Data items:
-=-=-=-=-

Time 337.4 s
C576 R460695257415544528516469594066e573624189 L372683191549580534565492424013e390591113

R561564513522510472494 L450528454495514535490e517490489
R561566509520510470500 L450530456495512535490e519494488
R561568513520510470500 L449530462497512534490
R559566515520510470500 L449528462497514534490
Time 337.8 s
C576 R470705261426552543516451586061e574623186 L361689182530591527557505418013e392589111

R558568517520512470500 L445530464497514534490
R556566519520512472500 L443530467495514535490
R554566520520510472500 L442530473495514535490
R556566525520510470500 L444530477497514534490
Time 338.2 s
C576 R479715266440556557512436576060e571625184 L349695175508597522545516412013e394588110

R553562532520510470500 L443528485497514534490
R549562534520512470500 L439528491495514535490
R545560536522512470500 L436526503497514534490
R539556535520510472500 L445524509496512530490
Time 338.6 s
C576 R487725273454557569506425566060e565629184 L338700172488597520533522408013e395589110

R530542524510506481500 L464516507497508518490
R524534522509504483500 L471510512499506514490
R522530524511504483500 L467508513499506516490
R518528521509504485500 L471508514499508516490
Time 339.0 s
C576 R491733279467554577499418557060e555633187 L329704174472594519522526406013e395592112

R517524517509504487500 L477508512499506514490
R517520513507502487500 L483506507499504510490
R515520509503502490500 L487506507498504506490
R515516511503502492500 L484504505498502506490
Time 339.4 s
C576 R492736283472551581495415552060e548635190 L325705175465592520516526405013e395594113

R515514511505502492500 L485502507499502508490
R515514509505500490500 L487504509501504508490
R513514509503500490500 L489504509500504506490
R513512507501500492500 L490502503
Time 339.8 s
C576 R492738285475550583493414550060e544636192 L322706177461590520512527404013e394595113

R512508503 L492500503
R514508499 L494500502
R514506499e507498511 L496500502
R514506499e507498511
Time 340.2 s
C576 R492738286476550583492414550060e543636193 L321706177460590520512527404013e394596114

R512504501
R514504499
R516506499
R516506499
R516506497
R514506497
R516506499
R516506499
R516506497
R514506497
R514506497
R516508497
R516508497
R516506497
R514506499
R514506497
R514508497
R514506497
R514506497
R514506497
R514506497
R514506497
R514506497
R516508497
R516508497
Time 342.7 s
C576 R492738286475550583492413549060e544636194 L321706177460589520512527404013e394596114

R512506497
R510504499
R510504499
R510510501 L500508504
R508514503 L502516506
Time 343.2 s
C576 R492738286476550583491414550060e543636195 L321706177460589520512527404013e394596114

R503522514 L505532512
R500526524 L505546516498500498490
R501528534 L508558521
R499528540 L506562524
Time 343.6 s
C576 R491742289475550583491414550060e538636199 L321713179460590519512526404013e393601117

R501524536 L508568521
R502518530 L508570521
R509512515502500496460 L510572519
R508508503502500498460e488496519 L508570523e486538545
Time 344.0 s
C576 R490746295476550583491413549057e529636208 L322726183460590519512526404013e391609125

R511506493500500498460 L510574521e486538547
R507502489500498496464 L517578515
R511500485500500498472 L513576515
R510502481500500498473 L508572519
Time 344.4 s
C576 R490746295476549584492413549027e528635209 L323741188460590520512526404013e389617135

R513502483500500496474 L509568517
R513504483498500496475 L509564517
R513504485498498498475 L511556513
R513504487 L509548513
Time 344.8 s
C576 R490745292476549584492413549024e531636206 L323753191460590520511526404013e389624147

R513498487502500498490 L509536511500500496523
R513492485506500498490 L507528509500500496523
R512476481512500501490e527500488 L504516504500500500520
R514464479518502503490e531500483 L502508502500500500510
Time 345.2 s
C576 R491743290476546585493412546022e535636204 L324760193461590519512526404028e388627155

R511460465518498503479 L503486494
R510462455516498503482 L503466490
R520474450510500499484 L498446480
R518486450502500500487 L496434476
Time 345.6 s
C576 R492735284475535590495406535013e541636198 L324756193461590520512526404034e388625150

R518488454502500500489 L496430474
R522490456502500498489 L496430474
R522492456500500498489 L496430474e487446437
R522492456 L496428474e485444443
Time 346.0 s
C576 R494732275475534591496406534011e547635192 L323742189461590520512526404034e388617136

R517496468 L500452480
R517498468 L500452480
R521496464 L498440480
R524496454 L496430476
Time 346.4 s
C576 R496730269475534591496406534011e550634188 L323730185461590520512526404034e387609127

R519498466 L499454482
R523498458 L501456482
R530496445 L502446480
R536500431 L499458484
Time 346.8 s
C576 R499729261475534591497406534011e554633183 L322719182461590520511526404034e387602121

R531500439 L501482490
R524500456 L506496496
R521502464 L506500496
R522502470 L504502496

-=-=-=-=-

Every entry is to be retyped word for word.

Time 337.4 s
C576 R460695257415544528516469594066e573624189 L372683191549580534565492424013e390591113

R561564513522510472494 L450528454495514535490e517490489
R561566509520510470500 L450530456495512535490e519494488
R561568513520510470500 L449530462497512534490
R559566515520510470500 L449528462497514534490
Time 337.8 s
C576 R470705261426552543516451586061e574623186 L361689182530591527557505418013e392589111

R558568517520512470500 L445530464497514534490
R556566519520512472500 L443530467495514535490
R554566520520510472500 L442530473495514535490
R556566525520510470500 L444530477497514534490
Time 338.2 s
C576 R479715266440556557512436576060e571625184 L349695175508597522545516412013e394588110

R553562532520510470500 L443528485497514534490
R549562534520512470500 L439528491495514535490
R545560536522512470500 L436526503497514534490
R539556535520510472500 L445524509496512530490
Time 338.6 s
C576 R487725273454557569506425566060e565629184 L338700172488597520533522408013e395589110

R530542524510506481500 L464516507497508518490
R524534522509504483500 L471510512499506514490
R522530524511504483500 L467508513499506516490
R518528521509504485500 L471508514499508516490
Time 339.0 s
C576 R491733279467554577499418557060e555633187 L329704174472594519522526406013e395592112

R517524517509504487500 L477508512499506514490
R517520513507502487500 L483506507499504510490
R515520509503502490500 L487506507498504506490
R515516511503502492500 L484504505498502506490
Time 339.4 s
C576 R492736283472551581495415552060e548635190 L325705175465592520516526405013e395594113

R515514511505502492500 L485502507499502508490
R515514509505500490500 L487504509501504508490
R513514509503500490500 L489504509500504506490
R513512507501500492500 L490502503
Time 339.8 s
C576 R492738285475550583493414550060e544636192 L322706177461590520512527404013e394595113

R512508503 L492500503
R514508499 L494500502
R514506499e507498511 L496500502
R514506499e507498511
Time 340.2 s
C576 R492738286476550583492414550060e543636193 L321706177460590520512527404013e394596114

R512504501
R514504499
R516506499
R516506499
R516506497
R514506497
R516506499
R516506499
R516506497
R514506497
R514506497
R516508497
R516508497
R516506497
R514506499
R514506497
R514508497
R514506497
R514506497
R514506497
R514506497
R514506497
R514506497
R516508497
R516508497
Time 342.7 s
C576 R492738286475550583492413549060e544636194 L321706177460589520512527404013e394596114

R512506497
R510504499
R510504499
R510510501 L500508504
R508514503 L502516506
Time 343.2 s
C576 R492738286476550583491414550060e543636195 L321706177460589520512527404013e394596114

R503522514 L505532512
R500526524 L505546516498500498490
R501528534 L508558521
R499528540 L506562524
Time 343.6 s
C576 R491742289475550583491414550060e538636199 L321713179460590519512526404013e393601117

R501524536 L508568521
R502518530 L508570521
R509512515502500496460 L510572519
R508508503502500498460e488496519 L508570523e486538545
Time 344.0 s
C576 R490746295476550583491413549057e529636208 L322726183460590519512526404013e391609125

R511506493500500498460 L510574521e486538547
R507502489500498496464 L517578515
R511500485500500498472 L513576515
R510502481500500498473 L508572519
Time 344.4 s
C576 R490746295476549584492413549027e528635209 L323741188460590520512526404013e389617135

R513502483500500496474 L509568517
R513504483498500496475 L509564517
R513504485498498498475 L511556513
R513504487 L509548513
Time 344.8 s
C576 R490745292476549584492413549024e531636206 L323753191460590520511526404013e389624147

R513498487502500498490 L509536511500500496523
R513492485506500498490 L507528509500500496523
R512476481512500501490e527500488 L504516504500500500520
R514464479518502503490e531500483 L502508502500500500510
Time 345.2 s
C576 R491743290476546585493412546022e535636204 L324760193461590519512526404028e388627155

R511460465518498503479 L503486494
R510462455516498503482 L503466490
R520474450510500499484 L498446480
R518486450502500500487 L496434476
Time 345.6 s
C576 R492735284475535590495406535013e541636198 L324756193461590520512526404034e388625150

R518488454502500500489 L496430474
R522490456502500498489 L496430474
R522492456500500498489 L496430474e487446437
R522492456 L496428474e485444443
Time 346.0 s
C576 R494732275475534591496406534011e547635192 L323742189461590520512526404034e388617136

R517496468 L500452480
R517498468 L500452480
R521496464 L498440480
R524496454 L496430476
Time 346.4 s
C576 R496730269475534591496406534011e550634188 L323730185461590520512526404034e387609127

R519498466 L499454482
R523498458 L501456482
R530496445 L502446480
R536500431 L499458484
Time 346.8 s
C576 R499729261475534591497406534011e554633183 L322719182461590520511526404034e387602121

R531500439 L501482490
R524500456 L506496496
R521502464 L506500496
R522502470 L504502496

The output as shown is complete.